This is the analysis behind the TrendCT.org story: Where are the most vehicles towed in Hartford?
Looking at 1.5 years of towing data compiled by Matt Zagaja from Hartford’s Open Data portal.
For other analyses, check out our Trend CT data projects repo.
library(dplyr)
library(lubridate)
library(leaflet)
library(ggmap)
library(knitr)
library(stringr)
library(geosphere)
library(ggplot2)
require(ggmap)
require(scales)
library(sp)
require(rgdal)
require(maptools)
#install.packages("devtools")
#devtools::install_github("hrecht/censusapi")
library("censusapi")
# Bring in the data
tows <- read.csv("data/tows.csv", stringsAsFactors=F)

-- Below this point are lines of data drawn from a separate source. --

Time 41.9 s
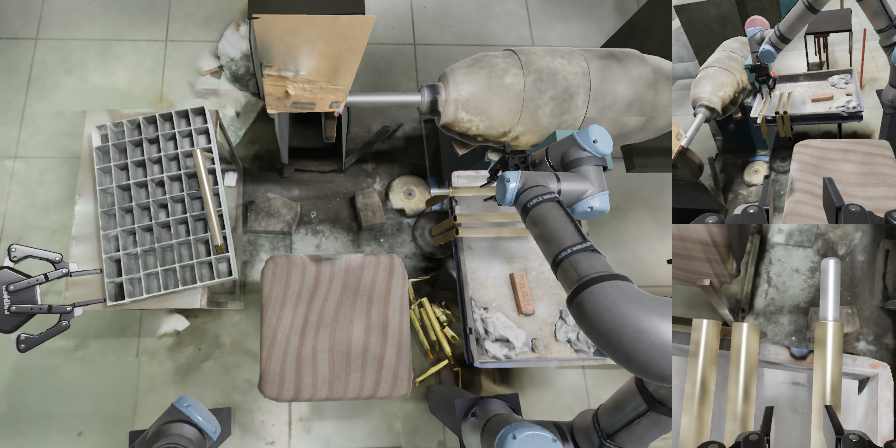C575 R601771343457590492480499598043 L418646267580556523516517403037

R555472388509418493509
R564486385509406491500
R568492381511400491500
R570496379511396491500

Cleaning and prepping the data
## There are many blank fields in the Tow Firm and Address column
## There are no blank fields in the phone number column
## So let's figure out tow firm name and address based on phone number
### Subset dataframe of complete data
tows_sub <- subset(tows, Tow_Firm!="")
tows_sub <- subset(tows_sub, !duplicated(Tow_Firm))
# Getting rid of one of the tow firm names who used a phone number but two different names
tows_sub <- subset(tows_sub, Tow_Firm!="CROSS COUNTRY AUTO")
#### Geolocate tow firms
geo <- geocode(location = tows_sub$Tow_Firm_Address, output="latlon", source="google")
tows_sub <- cbind(tows_sub, geo)
#### Delete Tow_Firm and Tow_Firm_Address columns in original dataframe
tows <- tows[,-3]
tows <- tows[,-3]
#### Prep dataframe for joining
tows_sub <- tows_sub[c("Tow_Firm", "Tow_Firm_Address", "Tow_Firm_Phone", "lon", "lat")]
#### Join the dataframes
tows <- left_join(tows, tows_sub)
#### Clean up time and dates
tows$Date <- ymd(tows$Date)
tows$Time <- hms(tows$Time)
tows$created_at <- ymd_hms(tows$created_at)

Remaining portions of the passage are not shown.